Two years ago, a failed medical device maker called Bioptix abandoned its original business, ordered thousands of Bitcoin (BTC 0.84%) mining rigs, and rebranded itself as Riot Blockchain (RIOT 3.62%). At the time, it seemed like Riot was just another company trying to jump on the full Bitcoin and blockchain bandwagon to attract new investors.
However, the soaring price of Bitcoin and the rally in meme shares subsequently pushed Riot’s stock price into single digits to nearly $78 last February. At that peak, Riot was valued at $6.1 billion, or 29 times the $213 million in revenue it would generate in 2021. But today, Riot is trading at around $5 a share with a market capitalization of around $660 million. , minus more than double the revenue it is expected to generate in 2022.
Riot shares collapsed as rising interest rates steered investors away from riskier investments like growth stocks and cryptocurrencies. That exodus caused the price of Bitcoin to fall from a peak of about $65,000 in November to around $20,000 today. That was bad news for Riot, whose entire business and frothy valuations were closely tied to the volatile price of Bitcoin.
But if the Bitcoin price finally bottoms out, could Riot Blockchain stock soar again?
Buy more miners, mine more Bitcoin
Riot’s strategy is simple: raise cash, buy more Bitcoin mining rigs from Bitmain, mine more Bitcoin, and recognize that Bitcoin as revenue.

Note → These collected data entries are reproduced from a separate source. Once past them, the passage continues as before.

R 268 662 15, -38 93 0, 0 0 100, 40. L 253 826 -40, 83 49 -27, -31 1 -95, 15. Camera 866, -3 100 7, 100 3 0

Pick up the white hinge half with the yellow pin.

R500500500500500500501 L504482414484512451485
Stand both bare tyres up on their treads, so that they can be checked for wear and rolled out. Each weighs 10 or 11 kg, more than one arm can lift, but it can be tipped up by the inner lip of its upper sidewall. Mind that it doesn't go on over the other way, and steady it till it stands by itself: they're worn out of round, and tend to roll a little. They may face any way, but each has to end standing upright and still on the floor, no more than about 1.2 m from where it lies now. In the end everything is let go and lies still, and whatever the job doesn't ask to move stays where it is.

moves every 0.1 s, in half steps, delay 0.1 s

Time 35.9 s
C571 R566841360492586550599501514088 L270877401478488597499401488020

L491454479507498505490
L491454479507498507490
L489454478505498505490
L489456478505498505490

By the end of May, it had deployed a fleet of approximately 43,458 mining rigs with a hash rate capacity of 4.6 exhashes per second (EH/s). The EH/s metric is used to measure the overall efficiency of a Bitcoin miner’s operations.
Riot expects to complete its full deployment of approximately 120,150 miners by January, giving it a hashrate capacity of 12.8 EH/s, so it could nearly triple its scale next year. Riot acquired a large Bitcoin mining facility called Whinstone last year to speed up its expansion.

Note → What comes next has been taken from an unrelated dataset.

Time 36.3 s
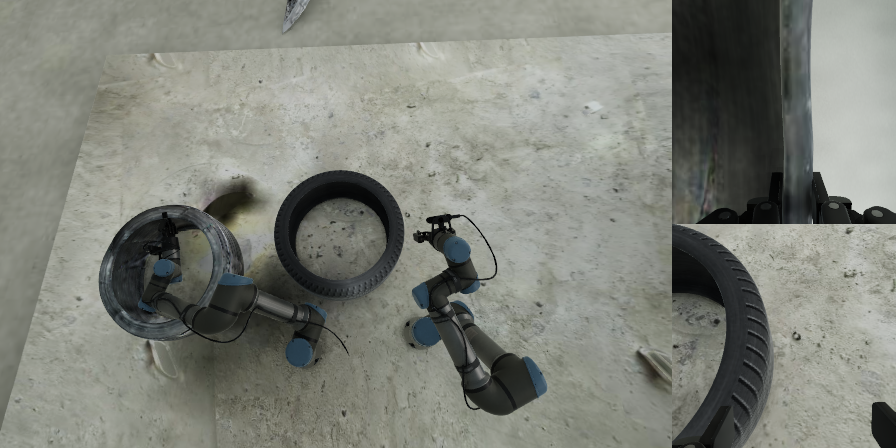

However, Riot’s main rival, Marathon Digital (MARA 6.80%), has an even more ambitious goal. Marathon’s active fleet of 36,830 active mining rigs had a hash rate capacity of 3.9 EH/s at the end of May, making it slightly smaller than Riot, but it says it hopes to deploy 199,000 miners to achieve a total hash rate capacity of 23.3 EH/s in early 2023.

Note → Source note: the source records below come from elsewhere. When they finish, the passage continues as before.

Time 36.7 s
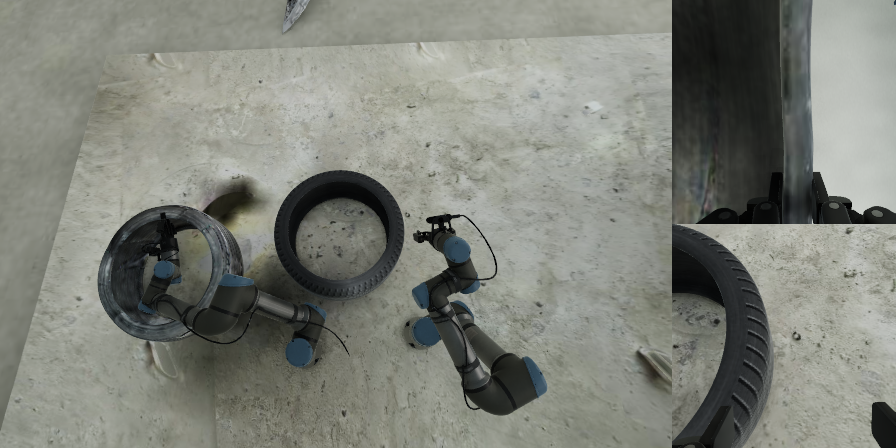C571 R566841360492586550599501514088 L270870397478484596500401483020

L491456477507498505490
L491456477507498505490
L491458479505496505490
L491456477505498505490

Is the Riot Blockchain business model sustainable?
In 2021, Riot’s revenue has skyrocketed nearly 18 times and its net loss has shrunk. Its revenue continued to rise in the first quarter of 2022, and it actually turned profitable after selling its stake in Canadian cryptocurrency exchange Coinsquare through a share swap deal with fintech company Mogo (MOGO -2.41%). .
Riot had 6,536 Bitcoins, all of which he had mined himself, at the end of May. Those holdings are worth $132.6 million as of this writing, and he had another $113.6 million in cash on his balance sheet at the end of April. Riot generated a net profit of $7.5 million by selling 250 Bitcoins in May.
Marathon, who initially bought a large percentage of his Bitcoins instead of mining them, had 9,941 Bitcoins, currently worth $201.6 million, as well as $59.6 million in cash at the end of May. However, Marathon’s net losses widened in 2021 and it remained unprofitable in the first quarter of 2022.
Riot ended the first quarter with a surprisingly low debt-to-equity ratio of 0.1. Marathon, which completed a convertible debt offering last year, has a much higher debt-to-equity ratio of 1.0. That lower leverage should give Riot a lot more breathing room than Marathon until the Bitcoin price recovers, assuming it does.
Should you believe the analyst estimates for Riot?
Analysts expect Riot’s revenue to rise 82% this year and then grow another 64% in 2023. They also expect it to remain profitable this year before increasing its earnings per share (EPS) by roughly 70% in 2023.
Based on those expectations, Riot stock looks very cheap at 7 times future earnings. However, investors should take those estimates with a grain of salt because they are tied to the unpredictable price of Bitcoin. Many analysts likely modeled their projections for the company based on higher Bitcoin prices last year, and may not yet have lowered them to account for recent macroeconomic headwinds and the sharp decline in the cryptocurrency market.
However, Riot’s current market cap of around $660 million isn’t much higher than the total assets of $440 million it had at the end of the first quarter. Therefore, its downside potential should be quite limited even if the price of Bitcoin falls further.
Riot is worth buying if you believe in Bitcoin
If you think the price of Bitcoin will recover, I think it’s safer to just buy the cryptocurrency rather than invest in a miner like Riot. However, Riot’s stock could also outperform Bitcoin if that happens, because it will mine more Bitcoins on its own. In other words, Riot is risky, but it is worth buying at these supply levels if you believe in the future of Bitcoin.
Should I invest $1,000 in Riot Platforms right now?
Before you consider Riot Platforms, you’ll want to hear this.